A total abdominal hysterectomy with bilateral salpingo-oophorectomy and retroperitoneal mass removal was performed because a malignant tumour was suggested on clinical (elevated serum CA125, immunoglobulin M and lactate dehydrogenase level) and radiological (huge pelvic mass) findings. Histological findings of the retroperitoneal mass demonstrated diffuse sheets of medium to large atypical lymphoid cells (Figure 2a). The tumour cells were large with eccentric nuclei, coarse chromatin, prominent nucleoli and abundant cytoplasm, suggestive of plasmablastic differentiation. The cells in some areas resembled plasma cells (Figure 2b). Mitotic figures were frequent. On immunohistochemical staining, the tumour cells were strongly positive for CD138 (Figure 2c) and interferon regulatory factor 4/multiple myeloma 1, showed lambda light chain restriction (Figure 2d) and had more than 70% Ki-67 proliferation index, but were negative for CD3, CD20 (Figure 2e) and CD56. The Epstein–Barr virus-encoded small RNAs in situ hybridisation revealed negative findings (Figure 2f). This immunohistochemcial profile was consistent with plasmablastic lymphoma. The tumour extended to the cervix, endomyometrium and both adnexa. The patient was administered EPOCH chemotherapy (etoposide, vincristine, doxorubicin, cyclophosphamide and prednisone).

Figure 2.

(a) Histopathology of the retroperitoneal mass revealed diffuse proliferation of monomorphic large atypical lymphoid cells (haematoxylin and eosin, ×100). (b) The tumour cells are large with eccentric nuclei, prominent nucleoli and abundant amphophilic cytoplasm. The cells in some areas resemble plasma cells (haematoxylin and eosin, ×400). (c) The tumour cells are strongly positive for the plasma cell marker CD138 (×200). (d) The tumour cells show lambda light chain restriction (×200). (e) The tumour cells are negative for CD20 (×200). (f) EBER in situ hybridisation reveals negative findings (×200). EBER, Epstein–Barr virus-encoded small RNAs.

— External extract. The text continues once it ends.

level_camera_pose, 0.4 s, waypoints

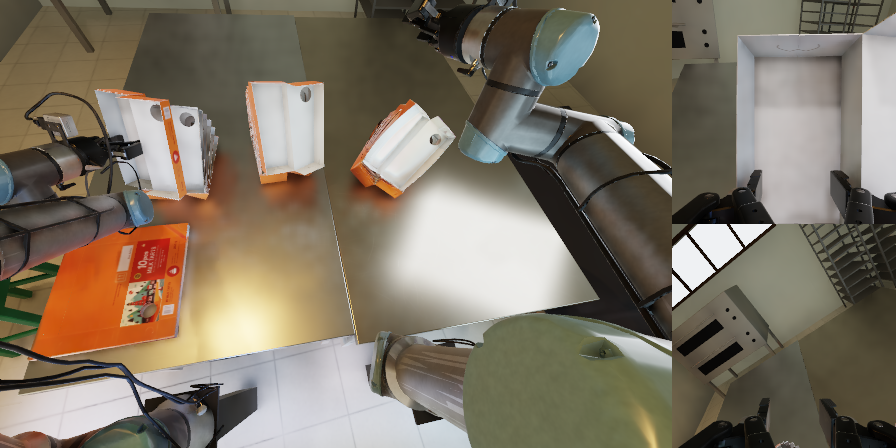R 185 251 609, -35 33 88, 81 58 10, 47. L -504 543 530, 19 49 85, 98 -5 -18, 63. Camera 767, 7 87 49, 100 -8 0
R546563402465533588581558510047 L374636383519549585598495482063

After four cycles of EPOCH chemotherapy, the patient underwent follow-up 18F-FDG PET/CT scan for treatment response assessment. Her follow-up 18F-FDG PET/CT showed complete remission for the previously noted hypermetabolic malignant lesions of thoracoabdominal lymph nodes and peritoneal seeding.

Discussion

Plasmablastic lymphoma (PBL) is a very rare tumour occurring predominantly in the oral cavity in immunocompromised or HIV-positive groups.[1]

PBL should be differentiated from other malignant tumours such as gastrointestinal stromal tumours, poorly differentiated carcinomas, multiple myeloma, diffuse large B-cell lymphoma, anaplastic large cell lymphoma, Burkitt’s lymphoma and haematological malignancies such as leukaemia.[2]

A few cases of PBL using 18F-FDG PET/CT scan have been reported in the literature.[3-7] To the best of our knowledge, this is the first case to report PBL of uterus using 18F-FDG PET/CT scan.

A 18F-FDG PET/CT scan was useful in evaluating the malignant potential of the uterine tumour and detection of distant metastasis for operability. Although rare, uterine PBL should be considered one of the differential diagnosis of uterine lesions detected by 18F-FDG PET/CT scan.

18F-FDG PET/CT scan can prove the high glucose metabolism of PBL, which is a very rare and aggressive type of lymphoma.

18F-FDG PET/CT scan is useful in identifying the treatment response of lymphoma including PBL.

Consent

Written informed consent was obtained from the patient(s) for publication of this case report, including accompanying images.